Bilingualism & Spanglish Exhibit

The Spanish and Portuguese department, its student association (SELACH), and MA Spanish students from San Diego State, University present an exploration of bilingualism and Spanglish in the United States. The exhibit includes information on the role that Spanglish plays in today’s society, its influence in forming Hispanics/Latinos’ sense of identity, and attitudes towards bilingual behavior such as code-switching. It also provides current demographic information of Spanish in the US, myths and fears about bilingualism. This exhibit is located on the 2nd floor of the Oceanside Campus Library and will run until the end of October.

Pictured: Claudia Woodard, Spanish Lecturer at Mira Costa College & San Diego State University with Dr. Alfredo Urzua, Associate Professor, Department of Spanish & Portuguese at San Diego State University.

 

Spanish in the U.S.

A report published by the Instituto Cervantes indicates that there are an estimated 52.6 million people in the U.S. who can speak Spanish, which is second only to Mexico’s 121 million.
NY Post

Latinos are the fastest-growing ethnic group in the country, accounting for 53% of U.S. population growth.
Statista

 

What is Spanglish?

The words 'English' and 'Spanish' coming out of the same mouth.

The term Spanglish causes many debates and controversies. It is often used to describe a variety of Spanish spoken in the United States. Many consider it a derogatory term, while others believe it reflects, for better or worse, the experience of many Hispanics/Latinos in the US. It is certainly a mixing of Spanish and English, which has been referred to as ‘a hybrid’, ‘mestizaje’, and ‘fusion’.

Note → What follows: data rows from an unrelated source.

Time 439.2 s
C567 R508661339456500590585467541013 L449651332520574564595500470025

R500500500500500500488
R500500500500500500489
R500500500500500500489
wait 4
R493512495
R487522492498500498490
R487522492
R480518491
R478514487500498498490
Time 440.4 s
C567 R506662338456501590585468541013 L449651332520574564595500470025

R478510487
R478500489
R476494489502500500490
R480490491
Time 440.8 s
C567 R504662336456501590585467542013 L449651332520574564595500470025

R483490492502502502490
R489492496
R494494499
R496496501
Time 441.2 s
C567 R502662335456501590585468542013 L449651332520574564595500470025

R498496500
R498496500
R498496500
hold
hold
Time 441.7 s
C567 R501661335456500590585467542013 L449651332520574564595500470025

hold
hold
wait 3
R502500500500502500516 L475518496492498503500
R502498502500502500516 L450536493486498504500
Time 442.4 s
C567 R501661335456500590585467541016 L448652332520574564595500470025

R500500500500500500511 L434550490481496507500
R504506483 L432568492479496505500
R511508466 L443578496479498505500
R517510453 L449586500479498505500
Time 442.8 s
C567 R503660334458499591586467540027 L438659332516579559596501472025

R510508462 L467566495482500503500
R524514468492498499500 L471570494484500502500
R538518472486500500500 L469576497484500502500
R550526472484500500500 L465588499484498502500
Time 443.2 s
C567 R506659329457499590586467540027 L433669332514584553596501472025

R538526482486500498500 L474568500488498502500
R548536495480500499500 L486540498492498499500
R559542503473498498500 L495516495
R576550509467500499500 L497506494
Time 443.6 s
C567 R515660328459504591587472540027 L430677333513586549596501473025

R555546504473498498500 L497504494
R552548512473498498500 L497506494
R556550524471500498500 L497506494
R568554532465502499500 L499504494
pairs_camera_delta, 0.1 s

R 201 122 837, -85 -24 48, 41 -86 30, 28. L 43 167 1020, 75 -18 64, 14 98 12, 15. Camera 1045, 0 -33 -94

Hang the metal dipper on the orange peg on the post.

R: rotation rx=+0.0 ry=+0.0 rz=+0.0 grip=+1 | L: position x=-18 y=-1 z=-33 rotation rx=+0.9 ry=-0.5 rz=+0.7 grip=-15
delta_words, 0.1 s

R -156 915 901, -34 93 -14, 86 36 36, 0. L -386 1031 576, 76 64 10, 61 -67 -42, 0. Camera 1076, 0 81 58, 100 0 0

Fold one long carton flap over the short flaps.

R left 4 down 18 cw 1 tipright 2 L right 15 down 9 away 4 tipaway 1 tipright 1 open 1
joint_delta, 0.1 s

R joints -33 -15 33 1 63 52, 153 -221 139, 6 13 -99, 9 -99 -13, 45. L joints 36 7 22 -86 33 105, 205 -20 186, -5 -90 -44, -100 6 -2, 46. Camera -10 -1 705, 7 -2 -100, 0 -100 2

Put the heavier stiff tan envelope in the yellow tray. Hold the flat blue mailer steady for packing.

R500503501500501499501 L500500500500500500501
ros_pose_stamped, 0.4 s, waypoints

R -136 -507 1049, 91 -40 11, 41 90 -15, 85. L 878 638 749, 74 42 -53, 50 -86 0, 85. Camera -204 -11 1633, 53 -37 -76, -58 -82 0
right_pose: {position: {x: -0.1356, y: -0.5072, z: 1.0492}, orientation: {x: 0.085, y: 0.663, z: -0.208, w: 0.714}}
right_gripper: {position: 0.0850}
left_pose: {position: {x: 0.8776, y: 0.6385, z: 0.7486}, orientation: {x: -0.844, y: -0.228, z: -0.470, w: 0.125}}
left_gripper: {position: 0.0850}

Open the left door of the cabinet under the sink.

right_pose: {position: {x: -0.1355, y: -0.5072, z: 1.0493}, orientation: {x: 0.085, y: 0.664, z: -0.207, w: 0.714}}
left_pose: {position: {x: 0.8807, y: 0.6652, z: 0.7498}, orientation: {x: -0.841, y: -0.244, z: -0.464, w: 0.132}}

What is known as Spanglish is characterized, mainly, by code-switching and lexical borrowings or adaptations. The term Spanglish can also be found in discussions of identity in rela-tion to Spanish-speakers in the US.

Spanglish is NOT a random mixing of Spanish and English. It is also not ‘mock Spanish’ or invented Spanish, nor bad or poor translations which, unfortunately, are often found in public places.

What is Code-switching?

Code-switching occurs when bilinguals substitute a word or phrase in one of their languages with a phrase or word from the other language.
-Heredia, Brown, & Jeffrey (2005). Routledge Encyclopedia of Linguistics. Routledge.

Code-switching is very common among Spanish-English bilinguals in the US. Unfortunately, many people think that code-switching reflects a lack of competence in the languages used. However, many linguistic studies have revealed that, in order to code-switch competently and fluently, it is necessary to have high levels of proficiency in both languages!